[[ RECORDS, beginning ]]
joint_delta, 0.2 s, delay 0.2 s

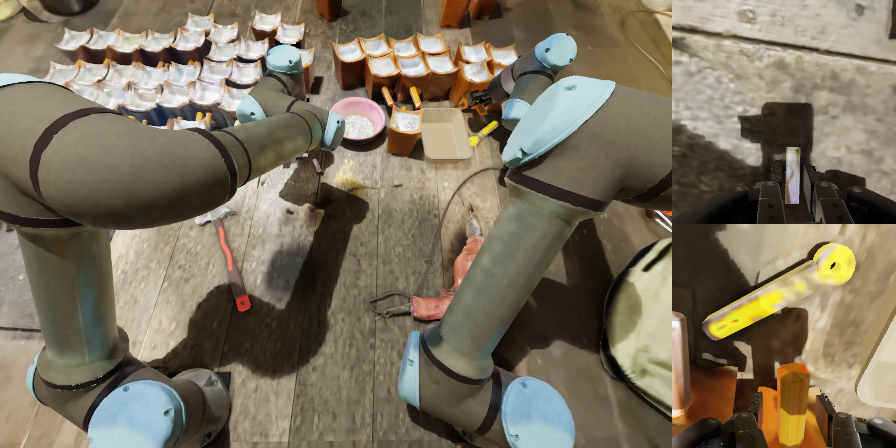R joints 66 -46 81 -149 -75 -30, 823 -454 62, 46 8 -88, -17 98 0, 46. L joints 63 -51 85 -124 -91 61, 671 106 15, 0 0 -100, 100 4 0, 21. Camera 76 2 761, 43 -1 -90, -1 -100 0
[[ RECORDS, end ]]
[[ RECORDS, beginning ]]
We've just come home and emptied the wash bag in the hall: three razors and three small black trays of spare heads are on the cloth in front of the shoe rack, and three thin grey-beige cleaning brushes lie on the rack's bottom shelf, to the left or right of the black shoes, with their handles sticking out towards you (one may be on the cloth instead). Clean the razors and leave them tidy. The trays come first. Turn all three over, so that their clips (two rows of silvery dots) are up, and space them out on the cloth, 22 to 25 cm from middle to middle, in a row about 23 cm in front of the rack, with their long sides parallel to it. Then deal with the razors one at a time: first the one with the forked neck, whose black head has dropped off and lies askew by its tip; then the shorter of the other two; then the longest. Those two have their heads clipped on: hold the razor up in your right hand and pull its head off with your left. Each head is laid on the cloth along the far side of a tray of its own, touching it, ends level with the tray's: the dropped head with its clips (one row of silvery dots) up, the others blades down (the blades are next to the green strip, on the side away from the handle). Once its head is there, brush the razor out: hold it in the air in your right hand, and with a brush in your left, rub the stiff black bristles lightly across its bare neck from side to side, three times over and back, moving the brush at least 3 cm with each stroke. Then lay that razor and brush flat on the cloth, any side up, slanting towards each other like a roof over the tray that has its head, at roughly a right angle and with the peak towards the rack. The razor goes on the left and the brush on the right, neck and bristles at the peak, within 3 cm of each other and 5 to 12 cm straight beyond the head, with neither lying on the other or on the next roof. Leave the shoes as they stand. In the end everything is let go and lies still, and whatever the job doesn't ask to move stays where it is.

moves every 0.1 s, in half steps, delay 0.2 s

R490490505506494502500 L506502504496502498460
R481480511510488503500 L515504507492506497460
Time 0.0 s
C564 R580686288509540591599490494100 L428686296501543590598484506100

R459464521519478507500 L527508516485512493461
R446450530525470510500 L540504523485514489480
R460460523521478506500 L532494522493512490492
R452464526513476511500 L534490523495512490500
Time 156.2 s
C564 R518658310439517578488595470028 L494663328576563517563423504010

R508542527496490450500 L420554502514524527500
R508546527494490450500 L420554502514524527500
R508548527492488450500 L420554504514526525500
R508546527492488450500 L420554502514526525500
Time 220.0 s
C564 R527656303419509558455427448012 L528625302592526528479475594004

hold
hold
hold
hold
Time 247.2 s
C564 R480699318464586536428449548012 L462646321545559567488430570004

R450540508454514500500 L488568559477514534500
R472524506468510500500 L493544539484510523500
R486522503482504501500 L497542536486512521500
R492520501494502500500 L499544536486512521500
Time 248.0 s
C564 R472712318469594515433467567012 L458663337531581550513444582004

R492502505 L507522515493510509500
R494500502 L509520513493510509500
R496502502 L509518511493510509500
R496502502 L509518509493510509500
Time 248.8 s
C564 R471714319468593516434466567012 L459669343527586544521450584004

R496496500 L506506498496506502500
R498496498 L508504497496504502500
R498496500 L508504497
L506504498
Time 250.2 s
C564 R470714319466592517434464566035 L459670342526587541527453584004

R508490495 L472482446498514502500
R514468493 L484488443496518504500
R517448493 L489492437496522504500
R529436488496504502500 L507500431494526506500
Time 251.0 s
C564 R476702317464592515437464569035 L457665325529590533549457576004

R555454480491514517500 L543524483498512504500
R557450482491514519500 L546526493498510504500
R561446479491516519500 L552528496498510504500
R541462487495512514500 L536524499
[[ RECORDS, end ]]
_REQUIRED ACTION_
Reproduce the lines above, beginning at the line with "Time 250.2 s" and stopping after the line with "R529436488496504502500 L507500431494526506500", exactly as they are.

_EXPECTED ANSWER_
Time 250.2 s
C564 R470714319466592517434464566035 L459670342526587541527453584004

R508490495 L472482446498514502500
R514468493 L484488443496518504500
R517448493 L489492437496522504500
R529436488496504502500 L507500431494526506500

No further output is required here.